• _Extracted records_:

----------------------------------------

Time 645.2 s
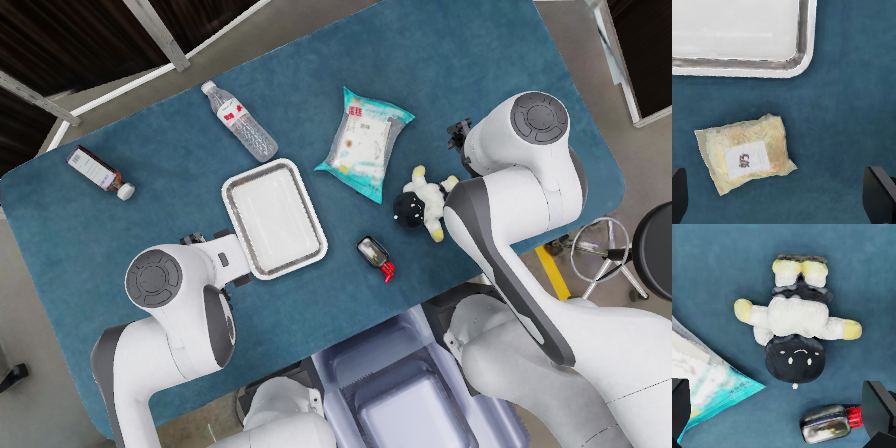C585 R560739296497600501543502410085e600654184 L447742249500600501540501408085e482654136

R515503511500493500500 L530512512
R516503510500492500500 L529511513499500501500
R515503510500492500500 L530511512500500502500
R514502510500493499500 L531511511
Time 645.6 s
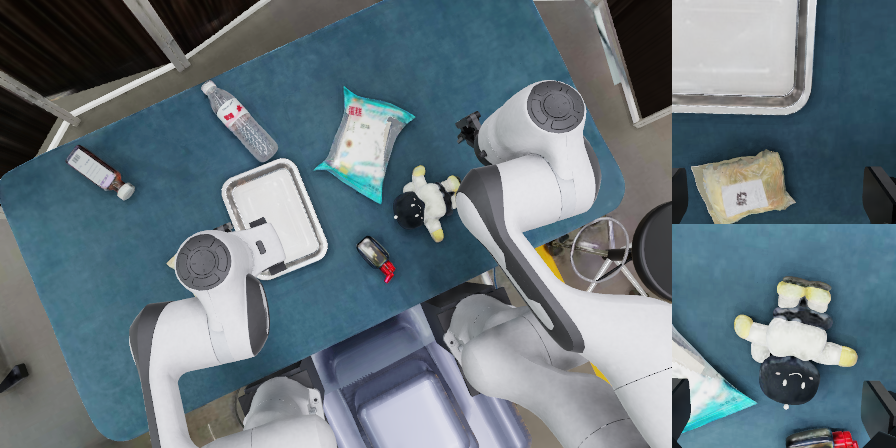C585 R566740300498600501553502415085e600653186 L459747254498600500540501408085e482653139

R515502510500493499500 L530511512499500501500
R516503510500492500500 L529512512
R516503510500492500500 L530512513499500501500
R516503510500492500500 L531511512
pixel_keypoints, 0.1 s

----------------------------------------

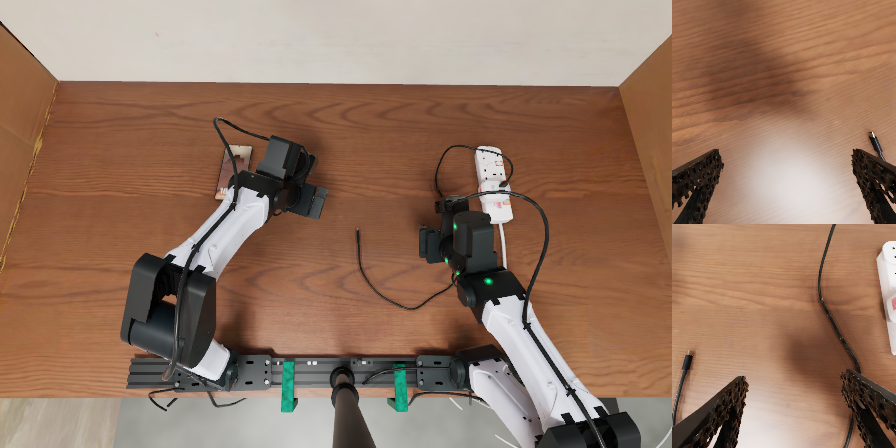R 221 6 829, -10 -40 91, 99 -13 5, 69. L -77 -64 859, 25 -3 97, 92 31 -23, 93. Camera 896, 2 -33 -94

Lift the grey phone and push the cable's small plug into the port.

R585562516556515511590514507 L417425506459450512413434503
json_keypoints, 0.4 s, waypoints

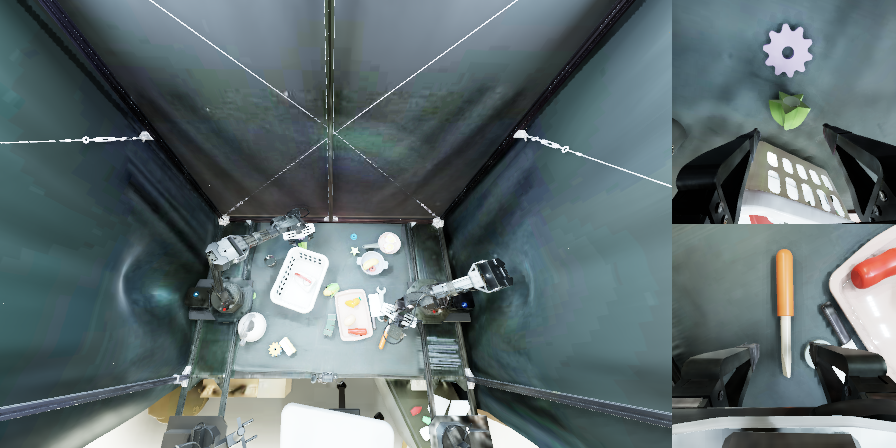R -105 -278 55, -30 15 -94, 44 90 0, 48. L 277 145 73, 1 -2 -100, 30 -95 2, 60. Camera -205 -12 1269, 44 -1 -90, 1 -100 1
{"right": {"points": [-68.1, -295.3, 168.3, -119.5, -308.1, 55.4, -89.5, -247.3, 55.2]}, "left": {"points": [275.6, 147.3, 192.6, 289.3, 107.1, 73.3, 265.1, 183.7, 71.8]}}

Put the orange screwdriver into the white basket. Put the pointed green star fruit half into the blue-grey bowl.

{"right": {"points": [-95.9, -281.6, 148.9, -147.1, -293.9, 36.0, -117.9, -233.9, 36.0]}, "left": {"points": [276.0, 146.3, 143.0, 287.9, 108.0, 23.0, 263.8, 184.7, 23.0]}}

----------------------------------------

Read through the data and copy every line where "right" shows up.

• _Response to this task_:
{"right": {"points": [-68.1, -295.3, 168.3, -119.5, -308.1, 55.4, -89.5, -247.3, 55.2]}, "left": {"points": [275.6, 147.3, 192.6, 289.3, 107.1, 73.3, 265.1, 183.7, 71.8]}}
{"right": {"points": [-95.9, -281.6, 148.9, -147.1, -293.9, 36.0, -117.9, -233.9, 36.0]}, "left": {"points": [276.0, 146.3, 143.0, 287.9, 108.0, 23.0, 263.8, 184.7, 23.0]}}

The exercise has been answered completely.